In questo scenario l’azienda ospedaliera universitaria integrata di Verona ha usufruito delle innovazioni derivate dalla partecipazione dell’università all’Icgc, riuscendo a introdurre tempestivamente metodiche diagnostiche molecolari innovative sin dal 2014. L’Aoui ha dato il proprio contributo in questi anni attraverso la costituzione di gruppi oncologici multidisciplinari, costituiti da specialisti di numerose discipline (oncologia, chirurgia, radiologia, anatomia patologica, gastroenterologia ed endocrinologia) che lavorano in maniera fortemente integrata e coordinata per una presa in carico globale dei pazienti affetti da neoplasia.

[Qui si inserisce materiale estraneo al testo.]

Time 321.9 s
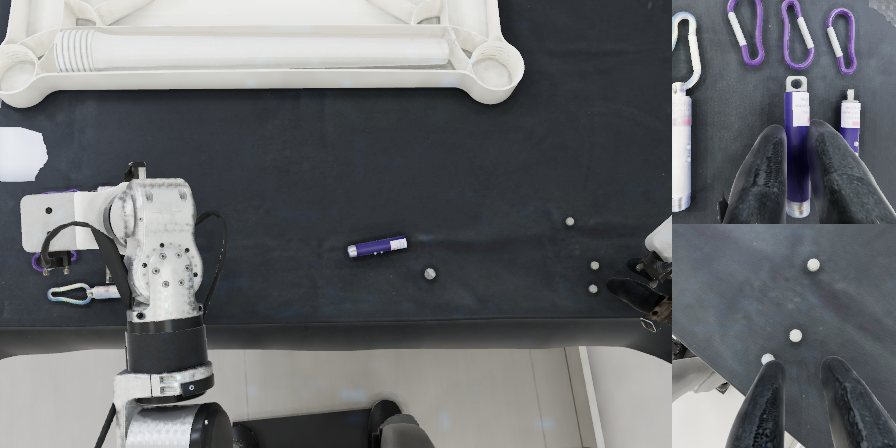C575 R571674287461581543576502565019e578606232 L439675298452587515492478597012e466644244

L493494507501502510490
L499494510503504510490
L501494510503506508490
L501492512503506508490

“Un ringraziamento particolare va rivolto ai pazienti che hanno permesso l’utilizzo dei loro materiali biologici ai fini della creazione della biobanca – sottolinea Rita Lawlor – dando così un contributo essenziale a questa importante ricerca e a questo evento storico”.

A rendere possibile lo studio è stato il finanziamento del Miur al Centro Arc-Net, che ha permesso l’entrata dell’Italia nel Consorzio Internazionale del Genoma del Cancro (Icgc) nel 2010, della fondazione Airc per la ricerca sul cancro, e l’ulteriore importante sostegno del Ministero della Salute attraverso la Fondazione italiana per lo studio delle malattie del pancreas (Fimp).

SVILUPPI

Partendo dalle mappe genomiche tracciate oggi, il Consorzio internazionale genoma del cancro ha lanciato la seconda fase della ricerca che consiste nella realizzazione del progetto denominato Argo, che sta per “Accelerating research in genomic oncology” (Icgc-Argo), volto ad accelerare la ricerca in oncologia genomica. Il centro Arc-Net è tra i fondatori del consorzio Icgc-Argo, e Rita Lawlor è membro del comitato di gestione (management committee) e del gruppo di lavoro sull’etica, politiche e governance.

Il progetto mira ad utilizzare nuovi test molecolari disegnati e messi a punto nell’ambito del consorzio, in modo da offrire ai pazienti un più ampio spettro di possibilità terapeutiche rispetto a quanto possibile oggi. Questa seconda fase del progetto prevede l’organizzazione di sperimentazioni cliniche internazionali utilizzando farmaci di nuova generazione nonché farmaci già in uso sulla base delle indicazioni delle anomalie molecolari presenti nel tumore dei singoli pazienti.

Il centro Arc-Net, capofila del contributo italiano nel Consorzio Icgc-Argo, si sta adoperando per creare una rete di centri di eccellenza in oncologia, cui partecipano già l’Istituto oncologico veneto, l’Istituto nazionale tumori di Milano, l’Istituto nazionale tumori “Regina Elena” di Roma, l’Istituto nazionale tumori “Pascale” di Napoli e il Policlinico universitario “Agostino Gemelli” di Roma.